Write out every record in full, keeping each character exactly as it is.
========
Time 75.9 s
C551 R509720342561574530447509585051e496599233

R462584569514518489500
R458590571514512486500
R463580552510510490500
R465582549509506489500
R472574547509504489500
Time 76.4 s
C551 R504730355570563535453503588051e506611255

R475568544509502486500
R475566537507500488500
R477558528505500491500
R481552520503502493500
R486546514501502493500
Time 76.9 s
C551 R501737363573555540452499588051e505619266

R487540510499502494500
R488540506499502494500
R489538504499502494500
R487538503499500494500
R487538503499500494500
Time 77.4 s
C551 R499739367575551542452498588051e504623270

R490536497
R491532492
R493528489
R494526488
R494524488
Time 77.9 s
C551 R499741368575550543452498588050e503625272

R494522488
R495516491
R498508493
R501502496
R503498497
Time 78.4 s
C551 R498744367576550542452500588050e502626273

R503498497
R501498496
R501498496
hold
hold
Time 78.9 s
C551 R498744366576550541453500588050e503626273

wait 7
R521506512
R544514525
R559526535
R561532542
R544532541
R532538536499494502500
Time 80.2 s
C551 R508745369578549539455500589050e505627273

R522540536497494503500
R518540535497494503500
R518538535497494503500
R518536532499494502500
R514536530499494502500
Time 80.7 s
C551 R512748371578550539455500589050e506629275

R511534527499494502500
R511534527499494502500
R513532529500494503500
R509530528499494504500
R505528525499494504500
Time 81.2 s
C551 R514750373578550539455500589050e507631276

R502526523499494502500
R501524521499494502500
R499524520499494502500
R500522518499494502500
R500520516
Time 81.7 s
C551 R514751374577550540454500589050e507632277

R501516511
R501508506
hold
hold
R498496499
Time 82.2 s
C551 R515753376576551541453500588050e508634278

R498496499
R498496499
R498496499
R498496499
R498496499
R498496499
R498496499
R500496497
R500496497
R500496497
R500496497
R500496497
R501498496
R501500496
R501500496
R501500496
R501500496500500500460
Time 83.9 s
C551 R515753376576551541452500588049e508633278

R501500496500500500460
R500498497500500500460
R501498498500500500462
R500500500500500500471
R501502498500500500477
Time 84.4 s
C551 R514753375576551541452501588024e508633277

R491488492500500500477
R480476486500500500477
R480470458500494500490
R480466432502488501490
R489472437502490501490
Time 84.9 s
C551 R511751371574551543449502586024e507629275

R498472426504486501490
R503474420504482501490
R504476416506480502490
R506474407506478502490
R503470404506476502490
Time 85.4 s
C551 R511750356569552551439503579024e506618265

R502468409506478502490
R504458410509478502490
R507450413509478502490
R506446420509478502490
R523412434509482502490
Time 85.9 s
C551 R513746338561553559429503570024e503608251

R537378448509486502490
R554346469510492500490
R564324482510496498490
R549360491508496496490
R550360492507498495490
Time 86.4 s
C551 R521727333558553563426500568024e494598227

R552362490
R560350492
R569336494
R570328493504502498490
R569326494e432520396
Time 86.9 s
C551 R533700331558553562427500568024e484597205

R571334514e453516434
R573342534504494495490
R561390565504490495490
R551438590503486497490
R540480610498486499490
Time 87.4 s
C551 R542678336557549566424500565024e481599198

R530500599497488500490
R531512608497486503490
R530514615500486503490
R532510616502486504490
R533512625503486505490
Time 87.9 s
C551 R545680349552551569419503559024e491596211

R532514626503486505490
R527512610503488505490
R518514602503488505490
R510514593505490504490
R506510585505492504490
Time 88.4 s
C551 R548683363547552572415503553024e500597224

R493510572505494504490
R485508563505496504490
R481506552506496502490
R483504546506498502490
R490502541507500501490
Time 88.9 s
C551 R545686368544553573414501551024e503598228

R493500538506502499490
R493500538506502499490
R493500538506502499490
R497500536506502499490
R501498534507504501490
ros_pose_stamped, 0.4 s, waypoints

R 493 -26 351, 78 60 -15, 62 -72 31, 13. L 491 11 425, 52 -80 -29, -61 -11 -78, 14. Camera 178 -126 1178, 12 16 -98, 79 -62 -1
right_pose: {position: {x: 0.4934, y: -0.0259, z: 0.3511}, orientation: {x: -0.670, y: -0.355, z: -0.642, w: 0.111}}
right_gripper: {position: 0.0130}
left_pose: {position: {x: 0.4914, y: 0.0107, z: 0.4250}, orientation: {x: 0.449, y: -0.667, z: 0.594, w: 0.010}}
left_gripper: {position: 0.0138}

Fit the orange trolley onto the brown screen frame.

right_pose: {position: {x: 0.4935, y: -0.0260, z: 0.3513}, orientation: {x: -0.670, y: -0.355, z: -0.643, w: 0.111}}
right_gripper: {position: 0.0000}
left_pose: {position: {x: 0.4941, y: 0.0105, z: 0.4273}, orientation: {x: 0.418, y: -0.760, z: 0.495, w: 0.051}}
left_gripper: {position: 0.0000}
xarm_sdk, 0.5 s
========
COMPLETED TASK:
Time 75.9 s
C551 R509720342561574530447509585051e496599233

R462584569514518489500
R458590571514512486500
R463580552510510490500
R465582549509506489500
R472574547509504489500
Time 76.4 s
C551 R504730355570563535453503588051e506611255

R475568544509502486500
R475566537507500488500
R477558528505500491500
R481552520503502493500
R486546514501502493500
Time 76.9 s
C551 R501737363573555540452499588051e505619266

R487540510499502494500
R488540506499502494500
R489538504499502494500
R487538503499500494500
R487538503499500494500
Time 77.4 s
C551 R499739367575551542452498588051e504623270

R490536497
R491532492
R493528489
R494526488
R494524488
Time 77.9 s
C551 R499741368575550543452498588050e503625272

R494522488
R495516491
R498508493
R501502496
R503498497
Time 78.4 s
C551 R498744367576550542452500588050e502626273

R503498497
R501498496
R501498496
hold
hold
Time 78.9 s
C551 R498744366576550541453500588050e503626273

wait 7
R521506512
R544514525
R559526535
R561532542
R544532541
R532538536499494502500
Time 80.2 s
C551 R508745369578549539455500589050e505627273

R522540536497494503500
R518540535497494503500
R518538535497494503500
R518536532499494502500
R514536530499494502500
Time 80.7 s
C551 R512748371578550539455500589050e506629275

R511534527499494502500
R511534527499494502500
R513532529500494503500
R509530528499494504500
R505528525499494504500
Time 81.2 s
C551 R514750373578550539455500589050e507631276

R502526523499494502500
R501524521499494502500
R499524520499494502500
R500522518499494502500
R500520516
Time 81.7 s
C551 R514751374577550540454500589050e507632277

R501516511
R501508506
hold
hold
R498496499
Time 82.2 s
C551 R515753376576551541453500588050e508634278

R498496499
R498496499
R498496499
R498496499
R498496499
R498496499
R498496499
R500496497
R500496497
R500496497
R500496497
R500496497
R501498496
R501500496
R501500496
R501500496
R501500496500500500460
Time 83.9 s
C551 R515753376576551541452500588049e508633278

R501500496500500500460
R500498497500500500460
R501498498500500500462
R500500500500500500471
R501502498500500500477
Time 84.4 s
C551 R514753375576551541452501588024e508633277

R491488492500500500477
R480476486500500500477
R480470458500494500490
R480466432502488501490
R489472437502490501490
Time 84.9 s
C551 R511751371574551543449502586024e507629275

R498472426504486501490
R503474420504482501490
R504476416506480502490
R506474407506478502490
R503470404506476502490
Time 85.4 s
C551 R511750356569552551439503579024e506618265

R502468409506478502490
R504458410509478502490
R507450413509478502490
R506446420509478502490
R523412434509482502490
Time 85.9 s
C551 R513746338561553559429503570024e503608251

R537378448509486502490
R554346469510492500490
R564324482510496498490
R549360491508496496490
R550360492507498495490
Time 86.4 s
C551 R521727333558553563426500568024e494598227

R552362490
R560350492
R569336494
R570328493504502498490
R569326494e432520396
Time 86.9 s
C551 R533700331558553562427500568024e484597205

R571334514e453516434
R573342534504494495490
R561390565504490495490
R551438590503486497490
R540480610498486499490
Time 87.4 s
C551 R542678336557549566424500565024e481599198

R530500599497488500490
R531512608497486503490
R530514615500486503490
R532510616502486504490
R533512625503486505490
Time 87.9 s
C551 R545680349552551569419503559024e491596211

R532514626503486505490
R527512610503488505490
R518514602503488505490
R510514593505490504490
R506510585505492504490
Time 88.4 s
C551 R548683363547552572415503553024e500597224

R493510572505494504490
R485508563505496504490
R481506552506496502490
R483504546506498502490
R490502541507500501490
Time 88.9 s
C551 R545686368544553573414501551024e503598228

R493500538506502499490
R493500538506502499490
R493500538506502499490
R497500536506502499490
R501498534507504501490
ros_pose_stamped, 0.4 s, waypoints

R 493 -26 351, 78 60 -15, 62 -72 31, 13. L 491 11 425, 52 -80 -29, -61 -11 -78, 14. Camera 178 -126 1178, 12 16 -98, 79 -62 -1
right_pose: {position: {x: 0.4934, y: -0.0259, z: 0.3511}, orientation: {x: -0.670, y: -0.355, z: -0.642, w: 0.111}}
right_gripper: {position: 0.0130}
left_pose: {position: {x: 0.4914, y: 0.0107, z: 0.4250}, orientation: {x: 0.449, y: -0.667, z: 0.594, w: 0.010}}
left_gripper: {position: 0.0138}

Fit the orange trolley onto the brown screen frame.

right_pose: {position: {x: 0.4935, y: -0.0260, z: 0.3513}, orientation: {x: -0.670, y: -0.355, z: -0.643, w: 0.111}}
right_gripper: {position: 0.0000}
left_pose: {position: {x: 0.4941, y: 0.0105, z: 0.4273}, orientation: {x: 0.418, y: -0.760, z: 0.495, w: 0.051}}
left_gripper: {position: 0.0000}
xarm_sdk, 0.5 s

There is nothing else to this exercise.